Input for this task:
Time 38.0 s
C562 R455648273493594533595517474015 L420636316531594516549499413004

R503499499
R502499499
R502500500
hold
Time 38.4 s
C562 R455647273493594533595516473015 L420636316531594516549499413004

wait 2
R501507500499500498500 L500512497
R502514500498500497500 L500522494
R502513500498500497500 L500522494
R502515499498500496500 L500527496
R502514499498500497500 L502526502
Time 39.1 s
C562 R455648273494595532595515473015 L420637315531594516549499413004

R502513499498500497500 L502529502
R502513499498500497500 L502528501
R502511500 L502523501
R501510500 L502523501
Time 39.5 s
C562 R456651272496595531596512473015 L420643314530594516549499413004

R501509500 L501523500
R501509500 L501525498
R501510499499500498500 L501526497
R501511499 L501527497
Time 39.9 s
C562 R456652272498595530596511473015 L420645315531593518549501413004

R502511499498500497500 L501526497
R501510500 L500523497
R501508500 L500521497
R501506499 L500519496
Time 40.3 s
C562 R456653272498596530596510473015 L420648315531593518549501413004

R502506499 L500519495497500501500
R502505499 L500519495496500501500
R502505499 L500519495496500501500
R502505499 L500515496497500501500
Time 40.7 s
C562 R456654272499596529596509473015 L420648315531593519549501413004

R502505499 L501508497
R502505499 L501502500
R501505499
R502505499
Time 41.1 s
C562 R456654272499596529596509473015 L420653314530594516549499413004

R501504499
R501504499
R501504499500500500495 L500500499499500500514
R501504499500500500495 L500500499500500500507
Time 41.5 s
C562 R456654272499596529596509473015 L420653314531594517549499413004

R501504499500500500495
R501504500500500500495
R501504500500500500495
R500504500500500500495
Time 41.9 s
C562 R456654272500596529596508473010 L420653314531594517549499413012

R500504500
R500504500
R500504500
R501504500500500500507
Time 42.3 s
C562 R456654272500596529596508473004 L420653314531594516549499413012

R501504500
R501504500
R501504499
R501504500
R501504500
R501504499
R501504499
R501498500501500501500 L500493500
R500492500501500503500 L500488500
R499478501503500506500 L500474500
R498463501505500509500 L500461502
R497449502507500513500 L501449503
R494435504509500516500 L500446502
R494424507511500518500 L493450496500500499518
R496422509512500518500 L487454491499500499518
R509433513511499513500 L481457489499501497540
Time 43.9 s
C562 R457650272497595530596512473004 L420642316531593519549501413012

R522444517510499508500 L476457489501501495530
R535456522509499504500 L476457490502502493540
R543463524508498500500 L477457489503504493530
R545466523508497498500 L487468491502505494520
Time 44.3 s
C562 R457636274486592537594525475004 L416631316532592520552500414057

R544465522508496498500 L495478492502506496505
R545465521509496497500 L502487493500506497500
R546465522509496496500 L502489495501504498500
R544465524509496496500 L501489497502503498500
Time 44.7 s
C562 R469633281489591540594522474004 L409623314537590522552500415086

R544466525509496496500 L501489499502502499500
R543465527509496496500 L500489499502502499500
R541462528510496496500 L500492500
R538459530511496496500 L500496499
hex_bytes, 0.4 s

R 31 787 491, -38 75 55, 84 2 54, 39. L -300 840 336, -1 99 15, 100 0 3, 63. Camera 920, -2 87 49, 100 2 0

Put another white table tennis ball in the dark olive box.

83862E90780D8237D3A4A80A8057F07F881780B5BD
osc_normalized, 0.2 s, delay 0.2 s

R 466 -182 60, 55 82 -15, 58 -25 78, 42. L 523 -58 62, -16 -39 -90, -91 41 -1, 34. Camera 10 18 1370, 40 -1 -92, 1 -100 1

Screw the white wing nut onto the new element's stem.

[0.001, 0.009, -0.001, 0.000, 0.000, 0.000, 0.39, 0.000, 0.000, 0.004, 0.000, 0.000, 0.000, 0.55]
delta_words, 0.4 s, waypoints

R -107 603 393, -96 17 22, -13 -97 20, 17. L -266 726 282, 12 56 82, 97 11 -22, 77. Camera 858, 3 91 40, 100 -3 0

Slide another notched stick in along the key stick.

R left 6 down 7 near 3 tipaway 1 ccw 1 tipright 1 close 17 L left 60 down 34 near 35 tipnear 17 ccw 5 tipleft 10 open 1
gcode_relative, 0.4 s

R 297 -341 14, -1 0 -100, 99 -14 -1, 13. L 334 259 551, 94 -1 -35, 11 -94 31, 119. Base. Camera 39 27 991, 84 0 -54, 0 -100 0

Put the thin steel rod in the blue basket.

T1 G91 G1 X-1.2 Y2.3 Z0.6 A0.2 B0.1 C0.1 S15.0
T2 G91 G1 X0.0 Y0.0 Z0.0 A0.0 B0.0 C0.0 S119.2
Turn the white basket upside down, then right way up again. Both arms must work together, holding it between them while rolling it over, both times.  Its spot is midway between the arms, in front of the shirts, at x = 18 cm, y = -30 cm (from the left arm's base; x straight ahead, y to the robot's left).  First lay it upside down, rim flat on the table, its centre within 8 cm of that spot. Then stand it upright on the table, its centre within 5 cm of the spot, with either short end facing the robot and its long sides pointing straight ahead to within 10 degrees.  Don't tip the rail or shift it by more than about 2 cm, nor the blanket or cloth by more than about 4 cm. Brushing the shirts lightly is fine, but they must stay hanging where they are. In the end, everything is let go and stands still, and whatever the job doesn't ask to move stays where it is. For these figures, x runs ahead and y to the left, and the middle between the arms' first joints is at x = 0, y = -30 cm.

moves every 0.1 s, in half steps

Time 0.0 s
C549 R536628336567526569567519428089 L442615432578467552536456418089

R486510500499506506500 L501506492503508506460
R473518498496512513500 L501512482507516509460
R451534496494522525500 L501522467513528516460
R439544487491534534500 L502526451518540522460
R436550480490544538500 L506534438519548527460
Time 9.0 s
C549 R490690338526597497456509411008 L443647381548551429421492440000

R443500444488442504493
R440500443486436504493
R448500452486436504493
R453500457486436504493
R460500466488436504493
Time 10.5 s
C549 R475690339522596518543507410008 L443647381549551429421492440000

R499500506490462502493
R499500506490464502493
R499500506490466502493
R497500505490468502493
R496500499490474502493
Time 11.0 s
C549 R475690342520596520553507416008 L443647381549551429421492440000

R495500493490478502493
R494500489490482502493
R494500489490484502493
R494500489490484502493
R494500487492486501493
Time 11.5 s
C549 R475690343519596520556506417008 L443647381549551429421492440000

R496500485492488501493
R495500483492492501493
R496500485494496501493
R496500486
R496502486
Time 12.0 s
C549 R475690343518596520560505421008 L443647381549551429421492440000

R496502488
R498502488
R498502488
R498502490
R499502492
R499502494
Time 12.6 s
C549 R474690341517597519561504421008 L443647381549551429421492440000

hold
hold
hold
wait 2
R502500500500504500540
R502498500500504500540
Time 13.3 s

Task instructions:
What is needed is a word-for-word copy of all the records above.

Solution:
Time 38.0 s
C562 R455648273493594533595517474015 L420636316531594516549499413004

R503499499
R502499499
R502500500
hold
Time 38.4 s
C562 R455647273493594533595516473015 L420636316531594516549499413004

wait 2
R501507500499500498500 L500512497
R502514500498500497500 L500522494
R502513500498500497500 L500522494
R502515499498500496500 L500527496
R502514499498500497500 L502526502
Time 39.1 s
C562 R455648273494595532595515473015 L420637315531594516549499413004

R502513499498500497500 L502529502
R502513499498500497500 L502528501
R502511500 L502523501
R501510500 L502523501
Time 39.5 s
C562 R456651272496595531596512473015 L420643314530594516549499413004

R501509500 L501523500
R501509500 L501525498
R501510499499500498500 L501526497
R501511499 L501527497
Time 39.9 s
C562 R456652272498595530596511473015 L420645315531593518549501413004

R502511499498500497500 L501526497
R501510500 L500523497
R501508500 L500521497
R501506499 L500519496
Time 40.3 s
C562 R456653272498596530596510473015 L420648315531593518549501413004

R502506499 L500519495497500501500
R502505499 L500519495496500501500
R502505499 L500519495496500501500
R502505499 L500515496497500501500
Time 40.7 s
C562 R456654272499596529596509473015 L420648315531593519549501413004

R502505499 L501508497
R502505499 L501502500
R501505499
R502505499
Time 41.1 s
C562 R456654272499596529596509473015 L420653314530594516549499413004

R501504499
R501504499
R501504499500500500495 L500500499499500500514
R501504499500500500495 L500500499500500500507
Time 41.5 s
C562 R456654272499596529596509473015 L420653314531594517549499413004

R501504499500500500495
R501504500500500500495
R501504500500500500495
R500504500500500500495
Time 41.9 s
C562 R456654272500596529596508473010 L420653314531594517549499413012

R500504500
R500504500
R500504500
R501504500500500500507
Time 42.3 s
C562 R456654272500596529596508473004 L420653314531594516549499413012

R501504500
R501504500
R501504499
R501504500
R501504500
R501504499
R501504499
R501498500501500501500 L500493500
R500492500501500503500 L500488500
R499478501503500506500 L500474500
R498463501505500509500 L500461502
R497449502507500513500 L501449503
R494435504509500516500 L500446502
R494424507511500518500 L493450496500500499518
R496422509512500518500 L487454491499500499518
R509433513511499513500 L481457489499501497540
Time 43.9 s
C562 R457650272497595530596512473004 L420642316531593519549501413012

R522444517510499508500 L476457489501501495530
R535456522509499504500 L476457490502502493540
R543463524508498500500 L477457489503504493530
R545466523508497498500 L487468491502505494520
Time 44.3 s
C562 R457636274486592537594525475004 L416631316532592520552500414057

R544465522508496498500 L495478492502506496505
R545465521509496497500 L502487493500506497500
R546465522509496496500 L502489495501504498500
R544465524509496496500 L501489497502503498500
Time 44.7 s
C562 R469633281489591540594522474004 L409623314537590522552500415086

R544466525509496496500 L501489499502502499500
R543465527509496496500 L500489499502502499500
R541462528510496496500 L500492500
R538459530511496496500 L500496499
hex_bytes, 0.4 s

R 31 787 491, -38 75 55, 84 2 54, 39. L -300 840 336, -1 99 15, 100 0 3, 63. Camera 920, -2 87 49, 100 2 0

Put another white table tennis ball in the dark olive box.

83862E90780D8237D3A4A80A8057F07F881780B5BD
osc_normalized, 0.2 s, delay 0.2 s

R 466 -182 60, 55 82 -15, 58 -25 78, 42. L 523 -58 62, -16 -39 -90, -91 41 -1, 34. Camera 10 18 1370, 40 -1 -92, 1 -100 1

Screw the white wing nut onto the new element's stem.

[0.001, 0.009, -0.001, 0.000, 0.000, 0.000, 0.39, 0.000, 0.000, 0.004, 0.000, 0.000, 0.000, 0.55]
delta_words, 0.4 s, waypoints

R -107 603 393, -96 17 22, -13 -97 20, 17. L -266 726 282, 12 56 82, 97 11 -22, 77. Camera 858, 3 91 40, 100 -3 0

Slide another notched stick in along the key stick.

R left 6 down 7 near 3 tipaway 1 ccw 1 tipright 1 close 17 L left 60 down 34 near 35 tipnear 17 ccw 5 tipleft 10 open 1
gcode_relative, 0.4 s

R 297 -341 14, -1 0 -100, 99 -14 -1, 13. L 334 259 551, 94 -1 -35, 11 -94 31, 119. Base. Camera 39 27 991, 84 0 -54, 0 -100 0

Put the thin steel rod in the blue basket.

T1 G91 G1 X-1.2 Y2.3 Z0.6 A0.2 B0.1 C0.1 S15.0
T2 G91 G1 X0.0 Y0.0 Z0.0 A0.0 B0.0 C0.0 S119.2
Turn the white basket upside down, then right way up again. Both arms must work together, holding it between them while rolling it over, both times.  Its spot is midway between the arms, in front of the shirts, at x = 18 cm, y = -30 cm (from the left arm's base; x straight ahead, y to the robot's left).  First lay it upside down, rim flat on the table, its centre within 8 cm of that spot. Then stand it upright on the table, its centre within 5 cm of the spot, with either short end facing the robot and its long sides pointing straight ahead to within 10 degrees.  Don't tip the rail or shift it by more than about 2 cm, nor the blanket or cloth by more than about 4 cm. Brushing the shirts lightly is fine, but they must stay hanging where they are. In the end, everything is let go and stands still, and whatever the job doesn't ask to move stays where it is. For these figures, x runs ahead and y to the left, and the middle between the arms' first joints is at x = 0, y = -30 cm.

moves every 0.1 s, in half steps

Time 0.0 s
C549 R536628336567526569567519428089 L442615432578467552536456418089

R486510500499506506500 L501506492503508506460
R473518498496512513500 L501512482507516509460
R451534496494522525500 L501522467513528516460
R439544487491534534500 L502526451518540522460
R436550480490544538500 L506534438519548527460
Time 9.0 s
C549 R490690338526597497456509411008 L443647381548551429421492440000

R443500444488442504493
R440500443486436504493
R448500452486436504493
R453500457486436504493
R460500466488436504493
Time 10.5 s
C549 R475690339522596518543507410008 L443647381549551429421492440000

R499500506490462502493
R499500506490464502493
R499500506490466502493
R497500505490468502493
R496500499490474502493
Time 11.0 s
C549 R475690342520596520553507416008 L443647381549551429421492440000

R495500493490478502493
R494500489490482502493
R494500489490484502493
R494500489490484502493
R494500487492486501493
Time 11.5 s
C549 R475690343519596520556506417008 L443647381549551429421492440000

R496500485492488501493
R495500483492492501493
R496500485494496501493
R496500486
R496502486
Time 12.0 s
C549 R475690343518596520560505421008 L443647381549551429421492440000

R496502488
R498502488
R498502488
R498502490
R499502492
R499502494
Time 12.6 s
C549 R474690341517597519561504421008 L443647381549551429421492440000

hold
hold
hold
wait 2
R502500500500504500540
R502498500500504500540
Time 13.3 s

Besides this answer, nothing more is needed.